Mathematics has always been regarded as the ultimate abstraction of all real problems. Between today’s already powerful AI and the future AGI that everyone aspires to, the difference is an understanding of the world, the difference is math. 数字化转型网(www.szhzxw.cn)
The advancement of AI technology will obviously continue to have a profound impact on the mathematics community.
“A top-ranked team must first be full of innovation and pioneering spirit.” Ali global number competition organizing committee member, Dharma Institute decision intelligence lab head Yin Wutao said. “In the field of mathematics, traditional mathematicians and mathematicians are not so familiar with AI tools, nor do they necessarily know the latest AI methods. So I think the AI team that can finally get through the competition and win may be a team composed of experts in multiple fields.”

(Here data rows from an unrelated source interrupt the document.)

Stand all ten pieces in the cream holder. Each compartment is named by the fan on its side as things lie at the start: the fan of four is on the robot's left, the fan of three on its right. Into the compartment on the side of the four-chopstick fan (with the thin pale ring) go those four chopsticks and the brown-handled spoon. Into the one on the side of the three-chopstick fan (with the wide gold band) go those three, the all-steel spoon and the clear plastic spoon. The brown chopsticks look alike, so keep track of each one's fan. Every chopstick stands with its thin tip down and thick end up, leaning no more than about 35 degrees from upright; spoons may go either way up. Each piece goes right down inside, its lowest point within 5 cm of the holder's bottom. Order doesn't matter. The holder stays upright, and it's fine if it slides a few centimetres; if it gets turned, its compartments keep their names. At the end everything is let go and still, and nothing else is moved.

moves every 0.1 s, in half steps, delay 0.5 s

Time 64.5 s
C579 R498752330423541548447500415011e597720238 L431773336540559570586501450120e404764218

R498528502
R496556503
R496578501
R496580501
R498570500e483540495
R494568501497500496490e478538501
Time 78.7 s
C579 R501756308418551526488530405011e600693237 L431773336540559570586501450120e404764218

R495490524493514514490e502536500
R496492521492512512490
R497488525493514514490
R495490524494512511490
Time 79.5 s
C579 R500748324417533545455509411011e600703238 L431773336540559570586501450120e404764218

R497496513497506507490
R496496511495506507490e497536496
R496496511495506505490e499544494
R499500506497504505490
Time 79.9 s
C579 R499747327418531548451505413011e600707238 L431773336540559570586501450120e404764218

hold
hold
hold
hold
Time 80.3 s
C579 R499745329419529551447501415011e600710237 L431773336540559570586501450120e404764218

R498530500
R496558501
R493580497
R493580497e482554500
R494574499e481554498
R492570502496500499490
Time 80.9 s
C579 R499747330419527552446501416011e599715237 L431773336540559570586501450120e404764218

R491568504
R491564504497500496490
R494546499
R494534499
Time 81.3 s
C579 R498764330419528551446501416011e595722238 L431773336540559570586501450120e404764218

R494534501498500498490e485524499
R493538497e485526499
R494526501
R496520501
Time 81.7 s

An essential part of the development of mathematics is innovation in thinking and methods. And these players are not very advanced in mathematics itself, but by training these AI to solve math problems, they have brought a lot of novel and different strategies, which can bring a lot of inspiration.
Compared to the relative slowness of the mathematician community as a whole, some have moved first. Tao Zhexuan is one of the famous mathematicians who most actively embrace AI. He constantly shares his process of using AI tools to solve mathematical tasks on social networks, and he has proved the polynomial Freiman-Ruzsa conjecture with AI tools and AI assistance. He also recommends that math experts open their minds. 数字化转型网(www.szhzxw.cn)
“Perhaps one of the effects of AI will be to enable amateur mathematicians to make meaningful contributions to mathematics.” In one article he wrote. AI, he argues, makes it easier for individuals to scale up their capabilities, making it easier for even amateurs to contribute to the proof of individual steps in a huge project.
And the people who got into the math game in this game because of their curiosity about AI are doing something similar. They also remind people of the past few Ali number games, those who do not have a utilitarian heart for mathematics of the public enthusiasts – addicted to the Ola constant takeout brother, hobby is to do math problems and so on.
Today, getting more people involved is especially important for the progress of both mathematics and AI. These disciplines and technologies, which are critical to the future of mankind, should no longer remain on a pedestal when moving forward. 数字化转型网(www.szhzxw.cn)
本文由数字化转型网(www.szhzxw.cn)转载而成,来源于硅星人Pro;编辑/翻译:数字化转型网宁檬树。

免责声明: 本网站(https://www.szhzxw.cn/)内容主要来自原创、合作媒体供稿和第三方投稿,凡在本网站出现的信息,均仅供参考。本网站将尽力确保所提供信息的准确性及可靠性,但不保证有关资料的准确性及可靠性,读者在使用前请进一步核实,并对任何自主决定的行为负责。本网站对有关资料所引致的错误、不确或遗漏,概不负任何法律责任。
本网站刊载的所有内容(包括但不仅限文字、图片、LOGO、音频、视频、软件、程序等) 版权归原作者所有。任何单位或个人认为本网站中的内容可能涉嫌侵犯其知识产权或存在不实内容时,请及时通知本站,予以删除。